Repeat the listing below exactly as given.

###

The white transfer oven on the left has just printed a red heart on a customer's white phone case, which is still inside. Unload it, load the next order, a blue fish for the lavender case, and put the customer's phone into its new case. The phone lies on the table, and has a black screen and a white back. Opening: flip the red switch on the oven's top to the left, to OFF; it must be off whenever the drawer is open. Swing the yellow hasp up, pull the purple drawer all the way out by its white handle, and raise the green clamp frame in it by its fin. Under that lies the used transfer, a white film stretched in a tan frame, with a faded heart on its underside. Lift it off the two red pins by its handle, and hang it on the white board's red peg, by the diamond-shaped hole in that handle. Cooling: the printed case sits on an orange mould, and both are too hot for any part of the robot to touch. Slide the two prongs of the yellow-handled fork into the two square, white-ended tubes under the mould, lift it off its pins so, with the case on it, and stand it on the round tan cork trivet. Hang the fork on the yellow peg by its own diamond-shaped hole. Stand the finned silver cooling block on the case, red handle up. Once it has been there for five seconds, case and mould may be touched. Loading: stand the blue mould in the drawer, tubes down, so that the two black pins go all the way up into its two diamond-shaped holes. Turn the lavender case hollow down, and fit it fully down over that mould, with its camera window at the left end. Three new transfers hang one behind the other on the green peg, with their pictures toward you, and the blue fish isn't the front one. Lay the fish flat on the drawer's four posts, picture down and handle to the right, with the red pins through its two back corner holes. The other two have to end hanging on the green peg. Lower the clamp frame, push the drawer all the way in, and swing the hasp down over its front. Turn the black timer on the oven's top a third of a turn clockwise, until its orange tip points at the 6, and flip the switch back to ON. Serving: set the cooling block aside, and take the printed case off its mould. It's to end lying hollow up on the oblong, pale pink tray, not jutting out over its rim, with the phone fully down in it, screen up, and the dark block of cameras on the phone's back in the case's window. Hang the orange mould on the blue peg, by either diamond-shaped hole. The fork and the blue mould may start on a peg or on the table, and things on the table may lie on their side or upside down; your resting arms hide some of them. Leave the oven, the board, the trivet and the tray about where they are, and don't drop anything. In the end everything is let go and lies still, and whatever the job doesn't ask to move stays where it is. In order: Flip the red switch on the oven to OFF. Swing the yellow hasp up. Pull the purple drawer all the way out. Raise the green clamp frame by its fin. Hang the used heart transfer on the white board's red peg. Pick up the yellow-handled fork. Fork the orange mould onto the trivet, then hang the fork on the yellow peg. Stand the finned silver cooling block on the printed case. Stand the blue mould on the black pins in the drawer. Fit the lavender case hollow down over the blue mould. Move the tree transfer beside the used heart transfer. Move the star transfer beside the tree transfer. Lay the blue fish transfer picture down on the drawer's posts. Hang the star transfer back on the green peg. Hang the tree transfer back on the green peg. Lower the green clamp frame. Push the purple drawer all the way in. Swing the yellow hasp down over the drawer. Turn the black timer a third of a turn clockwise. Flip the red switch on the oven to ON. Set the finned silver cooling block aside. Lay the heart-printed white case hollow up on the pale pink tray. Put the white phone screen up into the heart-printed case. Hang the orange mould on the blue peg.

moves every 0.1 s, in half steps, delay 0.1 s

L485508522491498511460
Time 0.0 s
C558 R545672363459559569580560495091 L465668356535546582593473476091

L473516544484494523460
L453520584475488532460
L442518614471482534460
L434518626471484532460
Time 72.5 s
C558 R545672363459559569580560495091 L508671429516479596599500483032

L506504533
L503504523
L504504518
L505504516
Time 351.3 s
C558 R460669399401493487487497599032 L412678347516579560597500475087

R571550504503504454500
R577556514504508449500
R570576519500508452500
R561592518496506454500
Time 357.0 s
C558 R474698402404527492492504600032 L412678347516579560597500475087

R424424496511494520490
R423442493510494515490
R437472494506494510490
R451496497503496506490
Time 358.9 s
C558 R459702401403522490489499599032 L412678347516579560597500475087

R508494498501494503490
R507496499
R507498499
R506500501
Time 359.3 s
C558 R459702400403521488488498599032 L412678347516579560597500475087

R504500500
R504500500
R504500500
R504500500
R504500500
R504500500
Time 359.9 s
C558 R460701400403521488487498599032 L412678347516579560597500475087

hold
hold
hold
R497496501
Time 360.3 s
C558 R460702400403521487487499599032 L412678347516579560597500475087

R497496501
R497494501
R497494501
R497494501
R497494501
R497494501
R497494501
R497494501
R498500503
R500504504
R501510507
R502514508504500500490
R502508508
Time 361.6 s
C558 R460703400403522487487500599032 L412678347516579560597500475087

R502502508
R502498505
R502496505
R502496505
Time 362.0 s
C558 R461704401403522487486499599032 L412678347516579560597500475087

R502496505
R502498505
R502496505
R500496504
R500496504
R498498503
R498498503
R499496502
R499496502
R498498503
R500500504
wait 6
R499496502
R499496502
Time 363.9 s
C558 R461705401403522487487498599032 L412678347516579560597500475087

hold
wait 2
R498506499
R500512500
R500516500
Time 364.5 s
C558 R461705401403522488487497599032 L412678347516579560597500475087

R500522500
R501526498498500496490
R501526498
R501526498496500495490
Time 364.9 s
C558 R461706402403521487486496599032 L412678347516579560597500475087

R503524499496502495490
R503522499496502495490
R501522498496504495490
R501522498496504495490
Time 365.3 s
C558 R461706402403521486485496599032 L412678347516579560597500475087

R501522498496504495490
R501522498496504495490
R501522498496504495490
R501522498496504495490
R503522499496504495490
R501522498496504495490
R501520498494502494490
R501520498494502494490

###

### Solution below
The white transfer oven on the left has just printed a red heart on a customer's white phone case, which is still inside. Unload it, load the next order, a blue fish for the lavender case, and put the customer's phone into its new case. The phone lies on the table, and has a black screen and a white back. Opening: flip the red switch on the oven's top to the left, to OFF; it must be off whenever the drawer is open. Swing the yellow hasp up, pull the purple drawer all the way out by its white handle, and raise the green clamp frame in it by its fin. Under that lies the used transfer, a white film stretched in a tan frame, with a faded heart on its underside. Lift it off the two red pins by its handle, and hang it on the white board's red peg, by the diamond-shaped hole in that handle. Cooling: the printed case sits on an orange mould, and both are too hot for any part of the robot to touch. Slide the two prongs of the yellow-handled fork into the two square, white-ended tubes under the mould, lift it off its pins so, with the case on it, and stand it on the round tan cork trivet. Hang the fork on the yellow peg by its own diamond-shaped hole. Stand the finned silver cooling block on the case, red handle up. Once it has been there for five seconds, case and mould may be touched. Loading: stand the blue mould in the drawer, tubes down, so that the two black pins go all the way up into its two diamond-shaped holes. Turn the lavender case hollow down, and fit it fully down over that mould, with its camera window at the left end. Three new transfers hang one behind the other on the green peg, with their pictures toward you, and the blue fish isn't the front one. Lay the fish flat on the drawer's four posts, picture down and handle to the right, with the red pins through its two back corner holes. The other two have to end hanging on the green peg. Lower the clamp frame, push the drawer all the way in, and swing the hasp down over its front. Turn the black timer on the oven's top a third of a turn clockwise, until its orange tip points at the 6, and flip the switch back to ON. Serving: set the cooling block aside, and take the printed case off its mould. It's to end lying hollow up on the oblong, pale pink tray, not jutting out over its rim, with the phone fully down in it, screen up, and the dark block of cameras on the phone's back in the case's window. Hang the orange mould on the blue peg, by either diamond-shaped hole. The fork and the blue mould may start on a peg or on the table, and things on the table may lie on their side or upside down; your resting arms hide some of them. Leave the oven, the board, the trivet and the tray about where they are, and don't drop anything. In the end everything is let go and lies still, and whatever the job doesn't ask to move stays where it is. In order: Flip the red switch on the oven to OFF. Swing the yellow hasp up. Pull the purple drawer all the way out. Raise the green clamp frame by its fin. Hang the used heart transfer on the white board's red peg. Pick up the yellow-handled fork. Fork the orange mould onto the trivet, then hang the fork on the yellow peg. Stand the finned silver cooling block on the printed case. Stand the blue mould on the black pins in the drawer. Fit the lavender case hollow down over the blue mould. Move the tree transfer beside the used heart transfer. Move the star transfer beside the tree transfer. Lay the blue fish transfer picture down on the drawer's posts. Hang the star transfer back on the green peg. Hang the tree transfer back on the green peg. Lower the green clamp frame. Push the purple drawer all the way in. Swing the yellow hasp down over the drawer. Turn the black timer a third of a turn clockwise. Flip the red switch on the oven to ON. Set the finned silver cooling block aside. Lay the heart-printed white case hollow up on the pale pink tray. Put the white phone screen up into the heart-printed case. Hang the orange mould on the blue peg.

moves every 0.1 s, in half steps, delay 0.1 s

L485508522491498511460
Time 0.0 s
C558 R545672363459559569580560495091 L465668356535546582593473476091

L473516544484494523460
L453520584475488532460
L442518614471482534460
L434518626471484532460
Time 72.5 s
C558 R545672363459559569580560495091 L508671429516479596599500483032

L506504533
L503504523
L504504518
L505504516
Time 351.3 s
C558 R460669399401493487487497599032 L412678347516579560597500475087

R571550504503504454500
R577556514504508449500
R570576519500508452500
R561592518496506454500
Time 357.0 s
C558 R474698402404527492492504600032 L412678347516579560597500475087

R424424496511494520490
R423442493510494515490
R437472494506494510490
R451496497503496506490
Time 358.9 s
C558 R459702401403522490489499599032 L412678347516579560597500475087

R508494498501494503490
R507496499
R507498499
R506500501
Time 359.3 s
C558 R459702400403521488488498599032 L412678347516579560597500475087

R504500500
R504500500
R504500500
R504500500
R504500500
R504500500
Time 359.9 s
C558 R460701400403521488487498599032 L412678347516579560597500475087

hold
hold
hold
R497496501
Time 360.3 s
C558 R460702400403521487487499599032 L412678347516579560597500475087

R497496501
R497494501
R497494501
R497494501
R497494501
R497494501
R497494501
R497494501
R498500503
R500504504
R501510507
R502514508504500500490
R502508508
Time 361.6 s
C558 R460703400403522487487500599032 L412678347516579560597500475087

R502502508
R502498505
R502496505
R502496505
Time 362.0 s
C558 R461704401403522487486499599032 L412678347516579560597500475087

R502496505
R502498505
R502496505
R500496504
R500496504
R498498503
R498498503
R499496502
R499496502
R498498503
R500500504
wait 6
R499496502
R499496502
Time 363.9 s
C558 R461705401403522487487498599032 L412678347516579560597500475087

hold
wait 2
R498506499
R500512500
R500516500
Time 364.5 s
C558 R461705401403522488487497599032 L412678347516579560597500475087

R500522500
R501526498498500496490
R501526498
R501526498496500495490
Time 364.9 s
C558 R461706402403521487486496599032 L412678347516579560597500475087

R503524499496502495490
R503522499496502495490
R501522498496504495490
R501522498496504495490
Time 365.3 s
C558 R461706402403521486485496599032 L412678347516579560597500475087

R501522498496504495490
R501522498496504495490
R501522498496504495490
R501522498496504495490
R503522499496504495490
R501522498496504495490
R501520498494502494490
R501520498494502494490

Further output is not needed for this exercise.